Durante el resto del siglo XX los Balcanes siguieron siendo foco de interés de la avaricia capitalista y punto de inestabilidad étnica. Tras la desintegración de Yugoslavia y la llamada Guerra de los Balcanes (1992-1999), los europeos alineados con EE. UU. libraron ahí con la OTAN otra ofensiva contra Serbia, en Kosovo. Hoy se sabe que las multinacionales occidentales explotan las reservas de minerales de Kosovo (plomo, cinc, cadmio, plata y oro) y su abundante existencia de carbón (17 billones de toneladas).

El pasado 28 de junio se conmemoró en esa región el centenario de la guerra con la inauguración del pueblo Andricgrad, ideado por el cineasta y nacionalista serbio Emir Kusturica, en honor al Nobel de Literatura Ivo Andric.

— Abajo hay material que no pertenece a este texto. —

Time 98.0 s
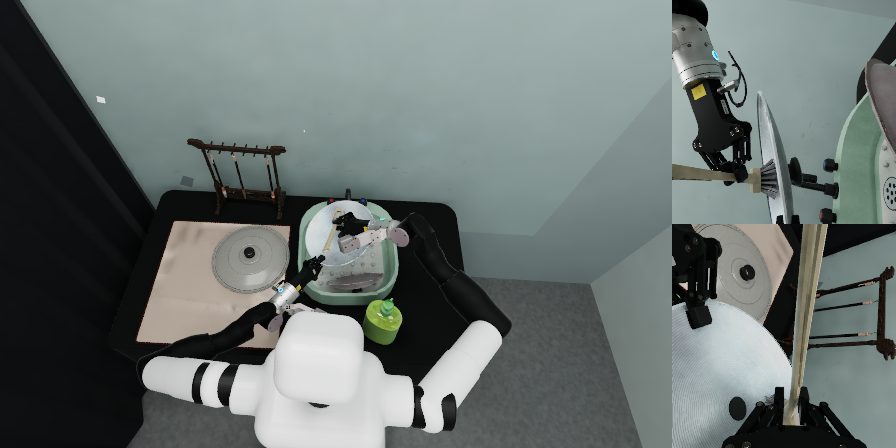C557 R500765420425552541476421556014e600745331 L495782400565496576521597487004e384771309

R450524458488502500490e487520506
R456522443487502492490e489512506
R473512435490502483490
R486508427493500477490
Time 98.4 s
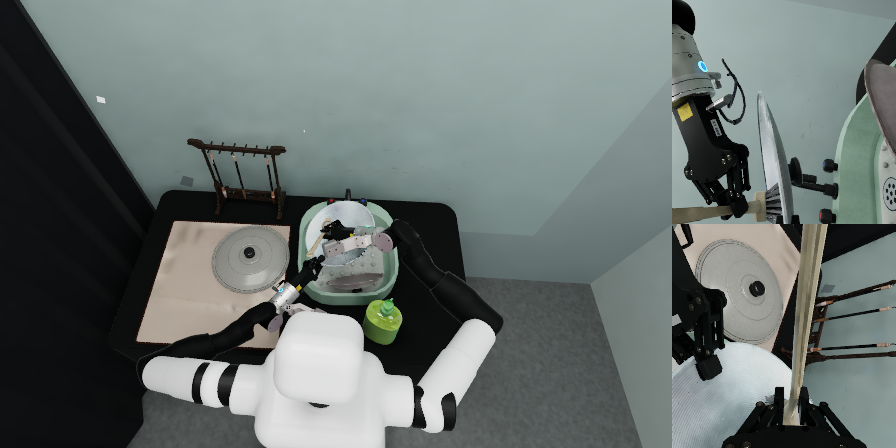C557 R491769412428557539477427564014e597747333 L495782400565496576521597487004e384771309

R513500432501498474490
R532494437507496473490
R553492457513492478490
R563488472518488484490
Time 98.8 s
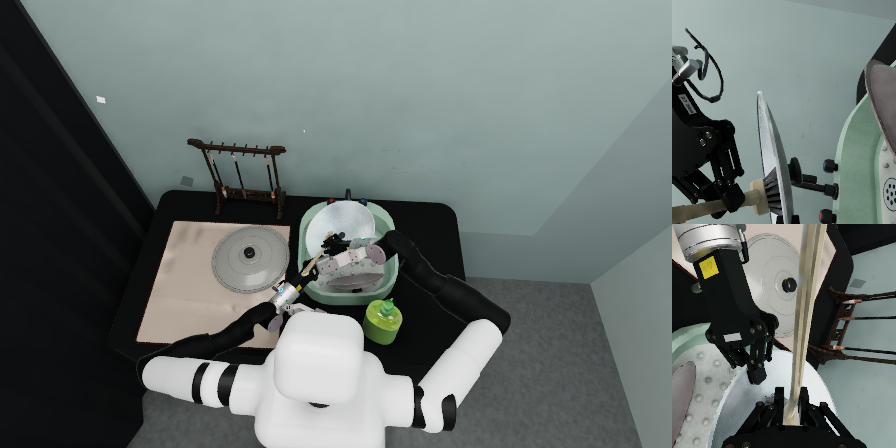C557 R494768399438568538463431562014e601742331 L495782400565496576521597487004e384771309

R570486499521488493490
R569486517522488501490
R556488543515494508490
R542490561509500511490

Mientras tanto, en el barrio serbio de Sarajevo se develaba una estatua en memoria a Gavrilo Princip, el hombre que disparó contra el archiduque Francisco Fernando; sin embargo, para los musulmanes croatas, Princip es un terrorista y han borrado su huella.

Europa concluyó el siglo XX con la supresión de los controles fronterizos por el Convenio de Schengen en marzo de 1995, esa ciudad luxemburguesa, a 400 kilómetros del sitio donde se libró la ofensiva del río francés Somme, –que cobrara un millón de vidas en 1916– de la Primera Guerra Mundial.

A un siglo de esa confrontación éstas son las principales lecciones. El escenario global está dominado por una superpotencia militar: EE. UU., cuyo presupuesto bélico para este año supera los 572 mil millones de dólares, según el diario especializado en asuntos legislativos The Hill.